Thoughts on Sin by Ted Peters (1994) Pride 4G

Pride includes the feeling that “we” can create a “tribe” by “definition”.

Classic American historical cases of pride-filled “belonging to a tribe by definition” revolve around defining what the member is not.  For example, I am not a black man.  I am not a woman.  I am not a homosexual.  These definitions put Negroes, women and homosexuals outside “the tribe” and subject to emotions reserved for “people who do not belong to our tribe”.

Today, such cases would be called “racism”, “sexism” and “homophobia” by other “tribes by definition”.

Ironically, these latter-day “tribes by definition” fear the one “tribe that just wants to be left alone”: southern Baptists.

All branches of Progressivism feel that southern Baptists are “people who do not belong to our tribe”.  But at the same time, it is not enough to say: “I am not a southern Baptist”.  But it almost is.

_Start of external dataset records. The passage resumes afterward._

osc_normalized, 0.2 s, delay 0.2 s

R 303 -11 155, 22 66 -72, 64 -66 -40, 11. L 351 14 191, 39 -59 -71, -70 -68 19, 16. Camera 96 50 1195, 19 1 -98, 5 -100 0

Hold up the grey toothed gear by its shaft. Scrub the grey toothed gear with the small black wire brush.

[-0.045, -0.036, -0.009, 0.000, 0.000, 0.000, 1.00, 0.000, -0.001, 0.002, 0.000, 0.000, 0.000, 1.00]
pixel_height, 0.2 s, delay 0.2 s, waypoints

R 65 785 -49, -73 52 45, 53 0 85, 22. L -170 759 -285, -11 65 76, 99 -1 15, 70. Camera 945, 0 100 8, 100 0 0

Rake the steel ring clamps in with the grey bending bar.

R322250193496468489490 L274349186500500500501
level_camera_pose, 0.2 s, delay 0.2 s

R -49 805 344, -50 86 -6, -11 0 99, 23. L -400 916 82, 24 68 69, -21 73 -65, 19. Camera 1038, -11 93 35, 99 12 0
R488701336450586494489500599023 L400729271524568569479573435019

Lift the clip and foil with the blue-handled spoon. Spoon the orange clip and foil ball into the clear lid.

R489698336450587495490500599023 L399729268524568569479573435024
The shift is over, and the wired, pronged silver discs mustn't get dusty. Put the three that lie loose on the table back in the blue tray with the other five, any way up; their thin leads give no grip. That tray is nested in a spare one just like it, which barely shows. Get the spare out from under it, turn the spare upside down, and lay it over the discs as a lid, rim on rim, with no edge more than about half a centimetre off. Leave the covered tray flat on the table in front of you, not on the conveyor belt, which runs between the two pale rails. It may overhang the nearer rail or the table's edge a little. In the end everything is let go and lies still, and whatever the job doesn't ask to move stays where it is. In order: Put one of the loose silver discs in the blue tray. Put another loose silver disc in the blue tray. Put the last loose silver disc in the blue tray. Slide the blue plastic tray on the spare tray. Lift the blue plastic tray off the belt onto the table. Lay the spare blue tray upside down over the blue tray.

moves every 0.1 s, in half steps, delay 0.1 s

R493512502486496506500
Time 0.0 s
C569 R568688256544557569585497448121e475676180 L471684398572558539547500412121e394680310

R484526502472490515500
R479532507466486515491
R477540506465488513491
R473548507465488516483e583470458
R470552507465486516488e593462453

This brings me back to the old timey pride of “not being one of those unfortunate creatures”.  That old timey pride is gone.  Why were the racist and homophobic patriarchs able to change?  They were able to change because they had dual identities.  They were oppressors.  But they were also Christians.  As Christians, they could repudiate the sins of their old timey pride.  They repented. They asked God for forgiveness.  They were made whole.

At the same time, the newly constituted “tribes by definition” have to insist that these folk never changed.  They must claim that these folk are unrepentant.  These tribes preserve “the sins of old timey pride” in their Museums of Perpetual Grievances.  They are constantly on the lookout for fluke instances that they can display (see Ann Coulter in this regard).

Thus, pride leads to escalation, not repentance.  The Progressives do not suffer the vulnerability of a dual identity.  They are not Christian.

So one wonders, can they repent of the sins of their own group excesses?